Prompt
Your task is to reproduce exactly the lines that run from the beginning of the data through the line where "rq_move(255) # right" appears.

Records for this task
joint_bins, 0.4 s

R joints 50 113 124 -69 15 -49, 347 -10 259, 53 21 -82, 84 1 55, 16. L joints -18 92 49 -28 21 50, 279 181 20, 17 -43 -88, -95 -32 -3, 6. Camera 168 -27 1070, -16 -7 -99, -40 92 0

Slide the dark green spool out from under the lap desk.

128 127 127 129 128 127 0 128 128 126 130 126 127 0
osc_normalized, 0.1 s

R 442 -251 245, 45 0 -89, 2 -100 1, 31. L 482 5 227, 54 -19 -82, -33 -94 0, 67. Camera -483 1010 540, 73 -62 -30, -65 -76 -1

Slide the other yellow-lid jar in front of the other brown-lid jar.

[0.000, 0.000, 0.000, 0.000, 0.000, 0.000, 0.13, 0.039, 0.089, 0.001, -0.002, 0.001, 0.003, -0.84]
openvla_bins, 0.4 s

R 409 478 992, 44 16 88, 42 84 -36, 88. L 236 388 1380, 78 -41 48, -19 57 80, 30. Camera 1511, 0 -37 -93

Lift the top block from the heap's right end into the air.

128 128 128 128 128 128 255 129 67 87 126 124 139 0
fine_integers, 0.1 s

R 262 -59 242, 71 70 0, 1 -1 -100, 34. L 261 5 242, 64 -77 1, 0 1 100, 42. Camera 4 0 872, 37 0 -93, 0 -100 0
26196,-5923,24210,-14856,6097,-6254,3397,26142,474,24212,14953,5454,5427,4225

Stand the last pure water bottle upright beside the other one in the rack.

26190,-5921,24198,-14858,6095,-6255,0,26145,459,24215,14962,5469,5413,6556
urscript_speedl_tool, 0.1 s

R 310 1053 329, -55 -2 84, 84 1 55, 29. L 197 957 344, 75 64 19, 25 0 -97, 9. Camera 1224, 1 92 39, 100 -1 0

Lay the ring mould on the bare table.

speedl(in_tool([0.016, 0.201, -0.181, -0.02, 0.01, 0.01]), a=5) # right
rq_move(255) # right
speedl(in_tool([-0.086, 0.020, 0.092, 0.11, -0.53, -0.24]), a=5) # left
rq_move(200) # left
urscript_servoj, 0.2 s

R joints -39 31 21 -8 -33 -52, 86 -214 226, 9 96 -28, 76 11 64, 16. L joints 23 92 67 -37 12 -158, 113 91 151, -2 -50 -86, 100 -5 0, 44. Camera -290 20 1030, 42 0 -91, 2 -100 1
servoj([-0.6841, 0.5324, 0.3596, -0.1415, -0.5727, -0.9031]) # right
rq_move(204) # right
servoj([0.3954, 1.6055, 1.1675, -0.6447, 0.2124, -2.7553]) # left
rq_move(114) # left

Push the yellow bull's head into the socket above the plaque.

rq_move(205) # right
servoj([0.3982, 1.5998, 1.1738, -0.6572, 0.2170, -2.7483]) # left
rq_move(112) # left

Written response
joint_bins, 0.4 s

R joints 50 113 124 -69 15 -49, 347 -10 259, 53 21 -82, 84 1 55, 16. L joints -18 92 49 -28 21 50, 279 181 20, 17 -43 -88, -95 -32 -3, 6. Camera 168 -27 1070, -16 -7 -99, -40 92 0

Slide the dark green spool out from under the lap desk.

128 127 127 129 128 127 0 128 128 126 130 126 127 0
osc_normalized, 0.1 s

R 442 -251 245, 45 0 -89, 2 -100 1, 31. L 482 5 227, 54 -19 -82, -33 -94 0, 67. Camera -483 1010 540, 73 -62 -30, -65 -76 -1

Slide the other yellow-lid jar in front of the other brown-lid jar.

[0.000, 0.000, 0.000, 0.000, 0.000, 0.000, 0.13, 0.039, 0.089, 0.001, -0.002, 0.001, 0.003, -0.84]
openvla_bins, 0.4 s

R 409 478 992, 44 16 88, 42 84 -36, 88. L 236 388 1380, 78 -41 48, -19 57 80, 30. Camera 1511, 0 -37 -93

Lift the top block from the heap's right end into the air.

128 128 128 128 128 128 255 129 67 87 126 124 139 0
fine_integers, 0.1 s

R 262 -59 242, 71 70 0, 1 -1 -100, 34. L 261 5 242, 64 -77 1, 0 1 100, 42. Camera 4 0 872, 37 0 -93, 0 -100 0
26196,-5923,24210,-14856,6097,-6254,3397,26142,474,24212,14953,5454,5427,4225

Stand the last pure water bottle upright beside the other one in the rack.

26190,-5921,24198,-14858,6095,-6255,0,26145,459,24215,14962,5469,5413,6556
urscript_speedl_tool, 0.1 s

R 310 1053 329, -55 -2 84, 84 1 55, 29. L 197 957 344, 75 64 19, 25 0 -97, 9. Camera 1224, 1 92 39, 100 -1 0

Lay the ring mould on the bare table.

speedl(in_tool([0.016, 0.201, -0.181, -0.02, 0.01, 0.01]), a=5) # right
rq_move(255) # right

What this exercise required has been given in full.